Nous l'avons eu, votre Rhin allemand, Il a tenu dans notre verre. Un couplet qu'on s'en va chantant Efface-t-il la trace altière Du pied de nos chevaux marqué dans votre sang ?
Nous l'avons eu, votre Rhin allemand. Son sein porte une plaie ouverte, Du jour où Condé triomphant A déchiré sa robe verte. Où le père a passé, passera bien l'enfant.
Nous l'avons eu, votre Rhin allemand. Que faisaient vos vertus germaines, Quand notre César tout-puissant De son ombre couvrait vos plaines ? Où donc est-il tombé, ce dernier ossement ?
Nous l'avons eu, votre Rhin allemand. Si vous oubliez votre histoire, Vos jeunes filles, sûrement, Ont mieux gardé notre mémoire ; Elles nous ont versé votre petit vin blanc.

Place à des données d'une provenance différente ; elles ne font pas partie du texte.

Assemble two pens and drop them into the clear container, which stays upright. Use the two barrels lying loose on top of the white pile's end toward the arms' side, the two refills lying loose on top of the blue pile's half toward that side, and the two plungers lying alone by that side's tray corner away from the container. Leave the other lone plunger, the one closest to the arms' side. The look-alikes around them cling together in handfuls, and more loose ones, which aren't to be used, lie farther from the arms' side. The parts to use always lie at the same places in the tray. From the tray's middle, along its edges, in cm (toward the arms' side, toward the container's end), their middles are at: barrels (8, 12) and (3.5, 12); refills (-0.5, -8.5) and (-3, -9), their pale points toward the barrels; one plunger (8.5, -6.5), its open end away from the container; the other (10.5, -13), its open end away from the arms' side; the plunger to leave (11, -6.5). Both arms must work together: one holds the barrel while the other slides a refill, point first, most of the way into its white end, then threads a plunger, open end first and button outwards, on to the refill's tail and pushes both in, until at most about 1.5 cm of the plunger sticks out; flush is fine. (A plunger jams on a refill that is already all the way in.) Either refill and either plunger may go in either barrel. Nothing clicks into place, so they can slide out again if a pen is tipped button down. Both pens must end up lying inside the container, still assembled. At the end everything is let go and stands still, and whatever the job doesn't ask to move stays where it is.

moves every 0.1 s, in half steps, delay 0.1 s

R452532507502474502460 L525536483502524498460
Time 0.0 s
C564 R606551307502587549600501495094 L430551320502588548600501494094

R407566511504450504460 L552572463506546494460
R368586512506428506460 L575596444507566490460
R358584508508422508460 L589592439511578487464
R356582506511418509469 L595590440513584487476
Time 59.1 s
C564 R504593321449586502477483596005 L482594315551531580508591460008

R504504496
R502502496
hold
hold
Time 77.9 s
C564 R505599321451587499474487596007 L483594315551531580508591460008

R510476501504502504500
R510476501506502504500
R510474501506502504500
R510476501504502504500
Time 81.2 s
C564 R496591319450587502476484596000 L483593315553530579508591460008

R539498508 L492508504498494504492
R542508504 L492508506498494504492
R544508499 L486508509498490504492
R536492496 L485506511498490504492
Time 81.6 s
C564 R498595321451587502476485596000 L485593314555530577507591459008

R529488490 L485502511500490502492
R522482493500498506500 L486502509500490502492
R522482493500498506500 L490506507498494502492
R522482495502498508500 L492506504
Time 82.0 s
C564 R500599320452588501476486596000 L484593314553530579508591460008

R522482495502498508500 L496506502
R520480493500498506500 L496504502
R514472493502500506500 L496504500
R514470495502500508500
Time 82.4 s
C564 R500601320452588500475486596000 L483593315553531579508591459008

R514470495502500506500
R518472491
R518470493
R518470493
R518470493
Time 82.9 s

S'il est à vous, votre Rhin allemand, Lavez-y donc votre livrée ; Mais parlez-en moins fièrement. Combien, au jour de la curée, Etiez-vous de corbeaux contre l'aigle expirant ?
Qu'il coule en paix, votre Rhin allemand ; Que vos cathédrales gothiques S'y reflètent modestement ; Mais craignez que vos airs bachiques Ne réveillent les morts de leur repos sanglant.